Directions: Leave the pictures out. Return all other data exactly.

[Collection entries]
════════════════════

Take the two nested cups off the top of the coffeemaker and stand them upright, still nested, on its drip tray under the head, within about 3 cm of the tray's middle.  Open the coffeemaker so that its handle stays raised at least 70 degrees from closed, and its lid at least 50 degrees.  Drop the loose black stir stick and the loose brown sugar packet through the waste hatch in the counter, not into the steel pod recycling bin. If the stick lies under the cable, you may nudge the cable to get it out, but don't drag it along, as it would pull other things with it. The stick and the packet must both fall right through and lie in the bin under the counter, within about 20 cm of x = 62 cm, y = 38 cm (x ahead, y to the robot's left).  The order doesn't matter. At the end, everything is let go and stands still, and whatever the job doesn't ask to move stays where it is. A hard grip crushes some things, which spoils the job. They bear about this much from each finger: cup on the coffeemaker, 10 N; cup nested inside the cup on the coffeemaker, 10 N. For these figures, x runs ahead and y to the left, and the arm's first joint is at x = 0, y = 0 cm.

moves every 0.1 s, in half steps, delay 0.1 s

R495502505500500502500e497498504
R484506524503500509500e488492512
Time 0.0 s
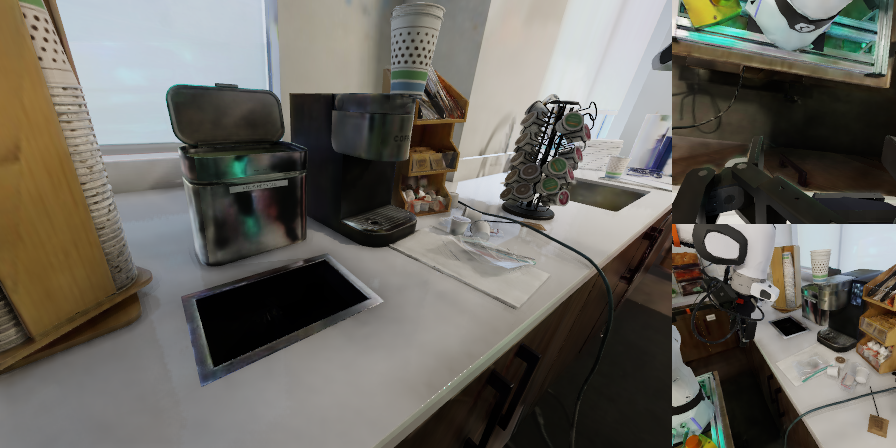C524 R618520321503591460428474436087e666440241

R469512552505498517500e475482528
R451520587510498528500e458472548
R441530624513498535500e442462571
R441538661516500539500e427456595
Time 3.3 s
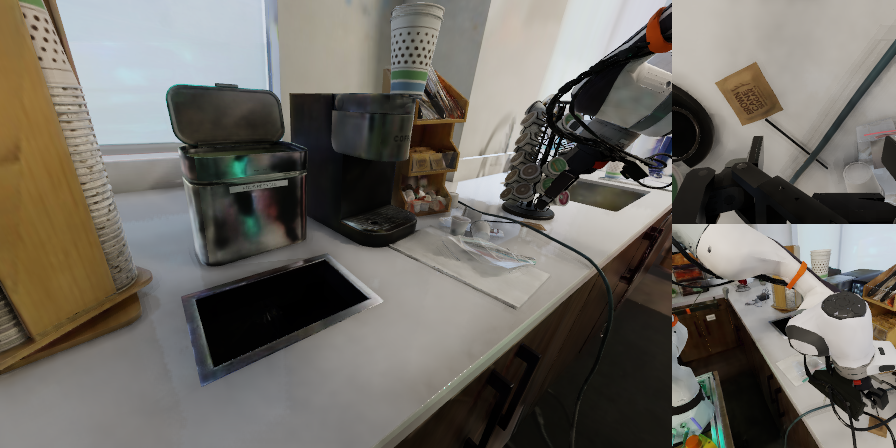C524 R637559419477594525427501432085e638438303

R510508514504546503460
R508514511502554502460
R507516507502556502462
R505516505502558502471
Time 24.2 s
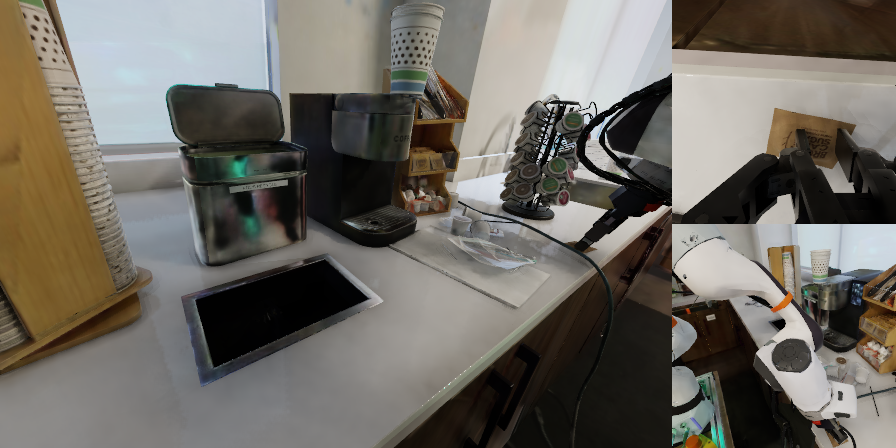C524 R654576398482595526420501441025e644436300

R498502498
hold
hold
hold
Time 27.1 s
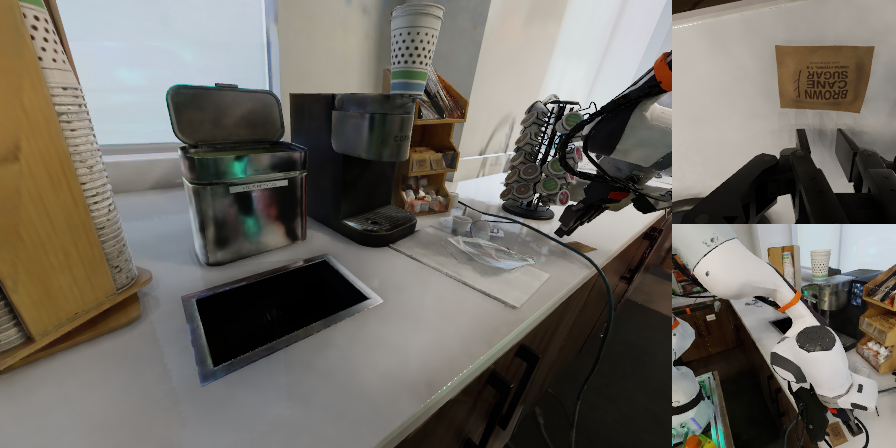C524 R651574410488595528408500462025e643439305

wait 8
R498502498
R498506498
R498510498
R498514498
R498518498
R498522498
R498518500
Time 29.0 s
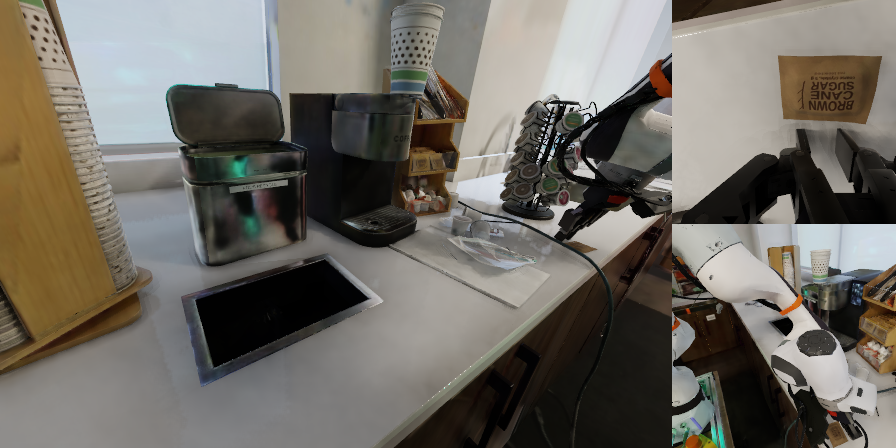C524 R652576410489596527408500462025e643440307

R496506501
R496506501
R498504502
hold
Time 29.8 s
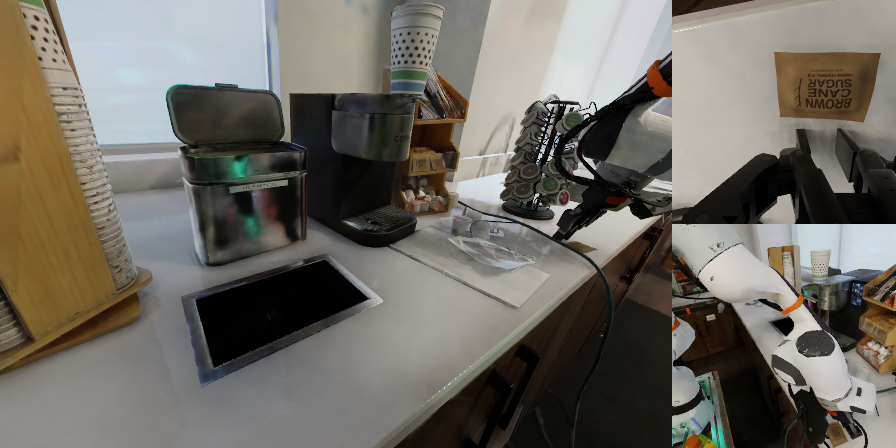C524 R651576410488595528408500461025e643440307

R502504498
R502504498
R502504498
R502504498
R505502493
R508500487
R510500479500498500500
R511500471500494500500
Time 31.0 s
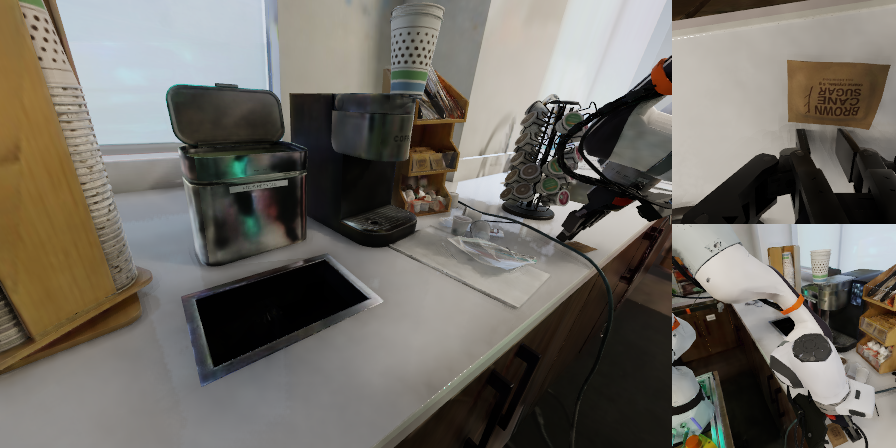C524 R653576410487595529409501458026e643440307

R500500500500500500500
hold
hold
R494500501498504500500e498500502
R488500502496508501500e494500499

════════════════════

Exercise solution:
Take the two nested cups off the top of the coffeemaker and stand them upright, still nested, on its drip tray under the head, within about 3 cm of the tray's middle.  Open the coffeemaker so that its handle stays raised at least 70 degrees from closed, and its lid at least 50 degrees.  Drop the loose black stir stick and the loose brown sugar packet through the waste hatch in the counter, not into the steel pod recycling bin. If the stick lies under the cable, you may nudge the cable to get it out, but don't drag it along, as it would pull other things with it. The stick and the packet must both fall right through and lie in the bin under the counter, within about 20 cm of x = 62 cm, y = 38 cm (x ahead, y to the robot's left).  The order doesn't matter. At the end, everything is let go and stands still, and whatever the job doesn't ask to move stays where it is. A hard grip crushes some things, which spoils the job. They bear about this much from each finger: cup on the coffeemaker, 10 N; cup nested inside the cup on the coffeemaker, 10 N. For these figures, x runs ahead and y to the left, and the arm's first joint is at x = 0, y = 0 cm.

moves every 0.1 s, in half steps, delay 0.1 s

R495502505500500502500e497498504
R484506524503500509500e488492512
Time 0.0 s
C524 R618520321503591460428474436087e666440241

R469512552505498517500e475482528
R451520587510498528500e458472548
R441530624513498535500e442462571
R441538661516500539500e427456595
Time 3.3 s
C524 R637559419477594525427501432085e638438303

R510508514504546503460
R508514511502554502460
R507516507502556502462
R505516505502558502471
Time 24.2 s
C524 R654576398482595526420501441025e644436300

R498502498
hold
hold
hold
Time 27.1 s
C524 R651574410488595528408500462025e643439305

wait 8
R498502498
R498506498
R498510498
R498514498
R498518498
R498522498
R498518500
Time 29.0 s
C524 R652576410489596527408500462025e643440307

R496506501
R496506501
R498504502
hold
Time 29.8 s
C524 R651576410488595528408500461025e643440307

R502504498
R502504498
R502504498
R502504498
R505502493
R508500487
R510500479500498500500
R511500471500494500500
Time 31.0 s
C524 R653576410487595529409501458026e643440307

R500500500500500500500
hold
hold
R494500501498504500500e498500502
R488500502496508501500e494500499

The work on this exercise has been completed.